皆さんが知ってる著名な画家や、タカラジェンヌ、またシャンソン歌手の方もSAGGEZZA(サジェッツァ)ジュエリーの愛用者ですよね!

私と同じように金属アレルギーがある方や、舞台衣装に合わせたイメージのジュエリーをオーダーで創らせてもらったりしていますね。もちろん、一般の方でも、パーティードレスに合わせてのオーダーもあります。セミオーダーでも、注文によって、背の高さや首周りサイズを調整することができますので、綺麗なラインで満足してもらっています。

ジュエリー作家として、波止場町TEN×TENに2006~8年まで出展されたり、匠の会(神戸紳士服の会)や、神戸あじさいライオンズクラブチャリティーバザーに出品されるなどのほか、速水さんは、マザーダック主宰者という別の顔もありますが、その活動とは?

学生時代に子ども会のリーダーとして活動した経験から、ものづくりの楽しさを味わいました。今でも専門学校などでペーパークラフトなどを教えたりしています。マザーダックは、兵庫県生活創造センターのグループとして登録、また兵庫県バルーンアート協会会員でもあることから、県からの依頼先にビーズやペーパークラフトの出張指導をしています。

それに、日本ドッジボール協会(JDBA)公認審判員、神戸地域教育推進会議副会長なども務められおられて、ほんと多才と言うか、いろんな顔がありますねぇ(笑)

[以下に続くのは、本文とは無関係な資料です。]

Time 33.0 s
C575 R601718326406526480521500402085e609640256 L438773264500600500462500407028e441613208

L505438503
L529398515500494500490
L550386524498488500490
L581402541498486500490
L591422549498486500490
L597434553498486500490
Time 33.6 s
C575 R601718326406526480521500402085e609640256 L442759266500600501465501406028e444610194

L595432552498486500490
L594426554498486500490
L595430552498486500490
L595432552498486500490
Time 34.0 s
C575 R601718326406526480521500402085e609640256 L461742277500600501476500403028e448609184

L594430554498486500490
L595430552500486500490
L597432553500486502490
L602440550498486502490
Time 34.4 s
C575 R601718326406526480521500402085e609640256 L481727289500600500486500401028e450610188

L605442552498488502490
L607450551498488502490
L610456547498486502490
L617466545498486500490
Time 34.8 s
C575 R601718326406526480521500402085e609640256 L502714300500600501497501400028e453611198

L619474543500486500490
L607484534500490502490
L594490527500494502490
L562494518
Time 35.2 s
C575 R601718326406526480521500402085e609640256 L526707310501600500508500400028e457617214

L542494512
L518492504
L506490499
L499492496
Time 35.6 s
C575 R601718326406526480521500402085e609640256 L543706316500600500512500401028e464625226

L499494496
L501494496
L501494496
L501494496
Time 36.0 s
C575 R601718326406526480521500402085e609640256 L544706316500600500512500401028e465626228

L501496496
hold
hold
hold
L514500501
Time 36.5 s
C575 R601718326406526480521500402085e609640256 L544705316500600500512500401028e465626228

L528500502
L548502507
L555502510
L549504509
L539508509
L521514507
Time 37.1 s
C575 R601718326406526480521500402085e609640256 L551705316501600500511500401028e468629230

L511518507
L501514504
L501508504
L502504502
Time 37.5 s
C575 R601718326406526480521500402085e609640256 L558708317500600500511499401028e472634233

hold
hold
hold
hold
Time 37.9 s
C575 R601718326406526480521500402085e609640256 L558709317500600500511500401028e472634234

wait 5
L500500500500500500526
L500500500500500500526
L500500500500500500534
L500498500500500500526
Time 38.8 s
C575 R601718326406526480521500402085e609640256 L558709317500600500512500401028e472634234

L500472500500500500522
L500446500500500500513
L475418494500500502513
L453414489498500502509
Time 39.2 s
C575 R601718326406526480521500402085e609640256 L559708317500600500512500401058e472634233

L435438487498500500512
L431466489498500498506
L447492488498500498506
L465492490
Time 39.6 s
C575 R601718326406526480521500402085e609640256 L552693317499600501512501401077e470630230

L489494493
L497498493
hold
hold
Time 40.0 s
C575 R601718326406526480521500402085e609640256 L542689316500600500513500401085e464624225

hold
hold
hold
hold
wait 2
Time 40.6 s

何事も「継続は力なり」だと思っています。少しずつでも出会いを大切に続けていると、何かの形になってくるものですよね。国際交流ボランティアからジュエリー創作に、そして子どもたちへのボランティアは、また国際交流につながったり、クラフト創りやスポーツ振興につながったり… 

ジュエリー作家としては、独自のブランドを展開しておられるプロですしね。

創るのが楽しくて、どんどん創っているうちに出会った方たちに求められてブランドを立ち上げることになりました。これからも、各国で珍しくて素敵な材料を見つけ作品にしていきたいですね。マンテルもいろんな種類を展開していきたいですし、アンティーク素材も取り入れて蘇らせていきたいですね。また、独自のブランドだけでなく、現地に行くと、とってもユニークな商品もいっぱいなので、買い付けて、どんどん皆さんに発信していきたいと思っています。

アクセサリーひとつで、ファッションは華やかになります。SAGGEZZAを知って、これまで、金属アレルギーでジュエリーのおしゃれをあきらめていた方に、ぜひ、利用してもらいたいと思い、ここに登場していただきました。また、それらが国際交流や、わずかでも経済的支援につながっているということにも意味があるのではないでしょうか。本物が認められる時代到来です。ぜひ、いいものを身に着けて欲しいと願います。